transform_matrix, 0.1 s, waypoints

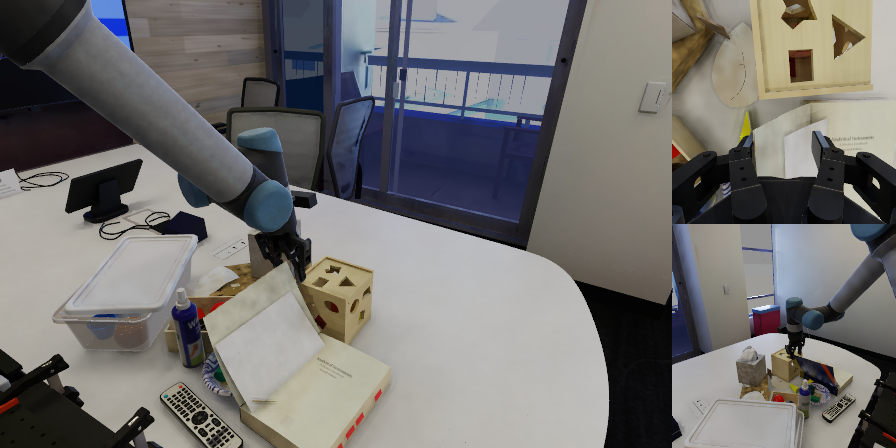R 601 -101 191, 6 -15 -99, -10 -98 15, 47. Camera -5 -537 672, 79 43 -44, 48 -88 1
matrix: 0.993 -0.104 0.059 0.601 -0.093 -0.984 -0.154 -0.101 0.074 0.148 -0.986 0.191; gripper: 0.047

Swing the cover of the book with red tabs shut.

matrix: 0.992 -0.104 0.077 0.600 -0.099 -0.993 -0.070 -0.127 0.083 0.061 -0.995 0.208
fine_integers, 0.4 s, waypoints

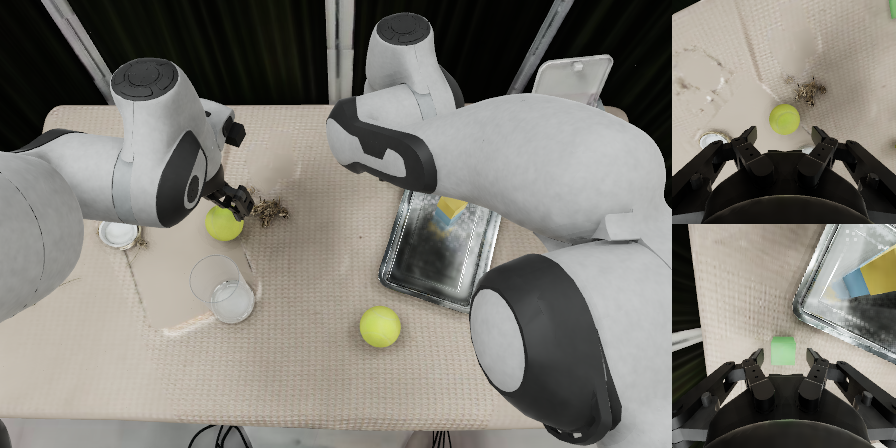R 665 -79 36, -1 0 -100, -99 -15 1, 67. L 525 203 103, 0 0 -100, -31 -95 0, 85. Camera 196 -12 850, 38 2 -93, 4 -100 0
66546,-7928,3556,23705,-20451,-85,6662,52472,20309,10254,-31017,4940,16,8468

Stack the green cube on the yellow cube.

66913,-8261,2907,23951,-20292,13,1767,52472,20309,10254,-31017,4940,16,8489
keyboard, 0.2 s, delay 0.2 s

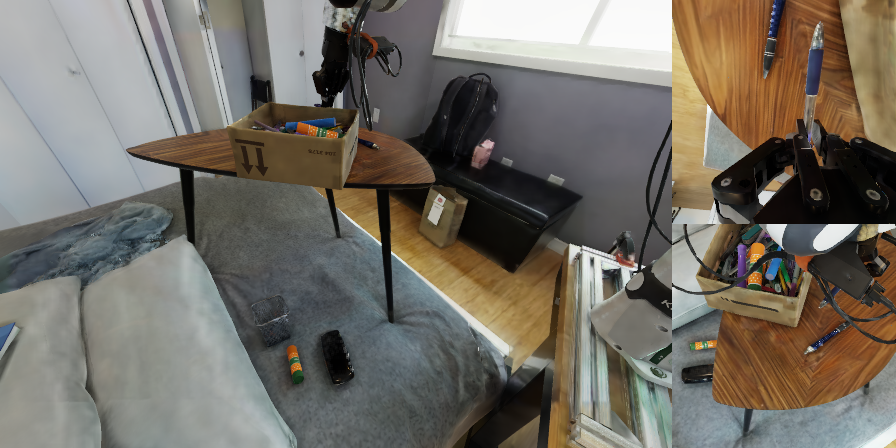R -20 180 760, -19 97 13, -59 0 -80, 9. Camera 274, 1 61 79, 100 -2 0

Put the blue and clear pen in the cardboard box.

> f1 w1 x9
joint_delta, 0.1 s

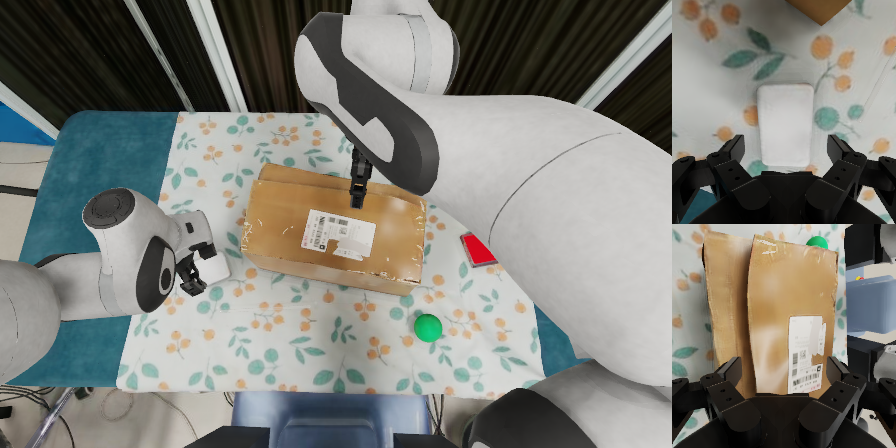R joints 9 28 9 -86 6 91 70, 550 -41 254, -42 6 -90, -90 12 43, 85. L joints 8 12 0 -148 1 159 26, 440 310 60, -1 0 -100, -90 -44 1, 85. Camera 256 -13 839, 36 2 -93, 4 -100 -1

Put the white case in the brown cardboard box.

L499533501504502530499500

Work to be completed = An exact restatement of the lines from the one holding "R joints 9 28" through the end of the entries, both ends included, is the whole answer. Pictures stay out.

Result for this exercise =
R joints 9 28 9 -86 6 91 70, 550 -41 254, -42 6 -90, -90 12 43, 85. L joints 8 12 0 -148 1 159 26, 440 310 60, -1 0 -100, -90 -44 1, 85. Camera 256 -13 839, 36 2 -93, 4 -100 -1

Put the white case in the brown cardboard box.

L499533501504502530499500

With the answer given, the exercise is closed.